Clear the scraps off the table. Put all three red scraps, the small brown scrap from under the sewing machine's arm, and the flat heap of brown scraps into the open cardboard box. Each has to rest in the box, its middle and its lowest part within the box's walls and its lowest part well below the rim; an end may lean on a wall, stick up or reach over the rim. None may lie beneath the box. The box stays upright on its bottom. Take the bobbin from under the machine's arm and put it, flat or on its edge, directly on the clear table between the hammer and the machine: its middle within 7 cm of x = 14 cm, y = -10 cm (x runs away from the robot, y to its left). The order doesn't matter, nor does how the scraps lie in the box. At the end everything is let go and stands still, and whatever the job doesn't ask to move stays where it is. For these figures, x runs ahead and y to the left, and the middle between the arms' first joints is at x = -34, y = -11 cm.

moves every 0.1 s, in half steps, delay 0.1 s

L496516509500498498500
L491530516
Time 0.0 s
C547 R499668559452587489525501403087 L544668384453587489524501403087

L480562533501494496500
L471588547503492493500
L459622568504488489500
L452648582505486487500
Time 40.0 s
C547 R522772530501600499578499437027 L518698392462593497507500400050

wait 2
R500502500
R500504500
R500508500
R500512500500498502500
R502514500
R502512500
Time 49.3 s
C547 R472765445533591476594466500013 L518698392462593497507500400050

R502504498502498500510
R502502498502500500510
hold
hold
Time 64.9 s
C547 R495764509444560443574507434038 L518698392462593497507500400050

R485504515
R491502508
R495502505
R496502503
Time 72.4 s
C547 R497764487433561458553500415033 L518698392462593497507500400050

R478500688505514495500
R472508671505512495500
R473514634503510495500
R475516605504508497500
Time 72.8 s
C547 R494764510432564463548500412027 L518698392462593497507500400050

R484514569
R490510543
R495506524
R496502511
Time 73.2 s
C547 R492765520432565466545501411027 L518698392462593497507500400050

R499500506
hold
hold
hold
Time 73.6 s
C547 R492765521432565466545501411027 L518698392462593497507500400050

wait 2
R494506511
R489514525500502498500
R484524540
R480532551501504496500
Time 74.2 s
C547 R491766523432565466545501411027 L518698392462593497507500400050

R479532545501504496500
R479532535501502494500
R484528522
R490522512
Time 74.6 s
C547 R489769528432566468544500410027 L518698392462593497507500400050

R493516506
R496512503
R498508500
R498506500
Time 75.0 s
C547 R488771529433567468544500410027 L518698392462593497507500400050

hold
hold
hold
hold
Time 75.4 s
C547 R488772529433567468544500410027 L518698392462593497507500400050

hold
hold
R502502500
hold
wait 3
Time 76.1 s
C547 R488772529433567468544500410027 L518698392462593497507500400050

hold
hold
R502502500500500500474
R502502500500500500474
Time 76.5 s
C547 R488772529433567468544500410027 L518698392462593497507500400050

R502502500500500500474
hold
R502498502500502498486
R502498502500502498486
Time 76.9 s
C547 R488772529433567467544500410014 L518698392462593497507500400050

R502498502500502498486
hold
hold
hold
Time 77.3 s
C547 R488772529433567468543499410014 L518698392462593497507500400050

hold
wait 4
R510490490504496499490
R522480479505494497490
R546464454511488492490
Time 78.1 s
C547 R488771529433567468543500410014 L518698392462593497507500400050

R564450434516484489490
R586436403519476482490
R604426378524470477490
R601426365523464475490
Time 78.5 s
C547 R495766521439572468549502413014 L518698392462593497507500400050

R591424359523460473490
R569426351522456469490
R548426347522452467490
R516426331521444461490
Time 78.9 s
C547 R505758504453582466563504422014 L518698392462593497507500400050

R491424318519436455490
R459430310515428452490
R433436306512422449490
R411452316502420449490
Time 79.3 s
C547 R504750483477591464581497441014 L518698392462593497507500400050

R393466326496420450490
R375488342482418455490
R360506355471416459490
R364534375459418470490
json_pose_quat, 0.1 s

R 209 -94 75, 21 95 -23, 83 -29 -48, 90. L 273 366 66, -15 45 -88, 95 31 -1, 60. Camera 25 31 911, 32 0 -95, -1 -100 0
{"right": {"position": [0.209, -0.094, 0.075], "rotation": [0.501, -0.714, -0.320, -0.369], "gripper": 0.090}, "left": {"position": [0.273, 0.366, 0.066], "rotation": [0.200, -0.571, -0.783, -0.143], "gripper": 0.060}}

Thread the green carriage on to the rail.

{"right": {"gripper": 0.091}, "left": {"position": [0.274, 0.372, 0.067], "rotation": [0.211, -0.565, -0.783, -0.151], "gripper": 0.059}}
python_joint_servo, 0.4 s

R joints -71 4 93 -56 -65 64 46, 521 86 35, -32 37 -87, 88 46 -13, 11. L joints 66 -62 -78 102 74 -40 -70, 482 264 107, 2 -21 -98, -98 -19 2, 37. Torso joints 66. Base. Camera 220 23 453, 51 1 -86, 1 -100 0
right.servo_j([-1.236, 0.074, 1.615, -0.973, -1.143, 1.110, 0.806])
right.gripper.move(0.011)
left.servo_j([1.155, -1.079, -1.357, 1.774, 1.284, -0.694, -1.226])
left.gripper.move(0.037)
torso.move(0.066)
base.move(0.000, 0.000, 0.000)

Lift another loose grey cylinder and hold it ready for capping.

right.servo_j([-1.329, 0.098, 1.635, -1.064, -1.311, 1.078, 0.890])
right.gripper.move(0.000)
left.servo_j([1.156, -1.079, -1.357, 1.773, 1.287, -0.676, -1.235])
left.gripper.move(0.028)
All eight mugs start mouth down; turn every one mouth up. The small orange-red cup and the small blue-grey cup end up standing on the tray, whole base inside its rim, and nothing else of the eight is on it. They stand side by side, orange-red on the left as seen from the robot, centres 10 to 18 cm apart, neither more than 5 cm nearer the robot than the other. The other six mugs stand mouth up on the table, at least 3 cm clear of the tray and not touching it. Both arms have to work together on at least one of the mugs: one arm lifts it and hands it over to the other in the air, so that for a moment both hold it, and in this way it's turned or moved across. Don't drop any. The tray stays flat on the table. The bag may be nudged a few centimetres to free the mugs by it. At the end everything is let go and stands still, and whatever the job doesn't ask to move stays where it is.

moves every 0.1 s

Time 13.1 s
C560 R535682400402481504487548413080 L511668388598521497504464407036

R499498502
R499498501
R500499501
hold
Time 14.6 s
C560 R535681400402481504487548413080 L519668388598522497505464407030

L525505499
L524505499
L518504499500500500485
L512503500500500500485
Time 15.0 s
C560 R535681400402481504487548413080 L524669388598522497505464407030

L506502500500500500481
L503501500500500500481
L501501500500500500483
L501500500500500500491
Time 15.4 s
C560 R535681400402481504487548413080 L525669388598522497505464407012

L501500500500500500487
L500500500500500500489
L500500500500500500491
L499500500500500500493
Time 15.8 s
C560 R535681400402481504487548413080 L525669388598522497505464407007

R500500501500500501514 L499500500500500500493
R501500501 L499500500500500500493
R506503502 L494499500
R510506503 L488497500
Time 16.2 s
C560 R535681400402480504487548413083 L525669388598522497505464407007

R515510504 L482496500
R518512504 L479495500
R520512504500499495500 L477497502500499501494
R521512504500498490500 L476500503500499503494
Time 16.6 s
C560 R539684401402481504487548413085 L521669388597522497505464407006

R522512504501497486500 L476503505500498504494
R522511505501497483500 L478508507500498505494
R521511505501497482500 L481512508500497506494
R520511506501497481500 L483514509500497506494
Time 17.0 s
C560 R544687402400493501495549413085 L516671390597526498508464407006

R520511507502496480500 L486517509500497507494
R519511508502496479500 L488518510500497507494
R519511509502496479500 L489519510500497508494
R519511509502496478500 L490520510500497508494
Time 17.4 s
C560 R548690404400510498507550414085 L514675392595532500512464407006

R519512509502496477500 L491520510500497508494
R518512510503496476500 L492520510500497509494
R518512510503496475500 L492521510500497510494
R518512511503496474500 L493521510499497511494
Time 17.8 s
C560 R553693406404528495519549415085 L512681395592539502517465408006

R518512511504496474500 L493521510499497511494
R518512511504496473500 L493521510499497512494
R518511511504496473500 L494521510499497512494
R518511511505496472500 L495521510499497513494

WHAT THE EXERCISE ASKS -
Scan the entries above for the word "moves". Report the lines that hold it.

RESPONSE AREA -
moves every 0.1 s, in half steps, delay 0.1 s
moves every 0.1 s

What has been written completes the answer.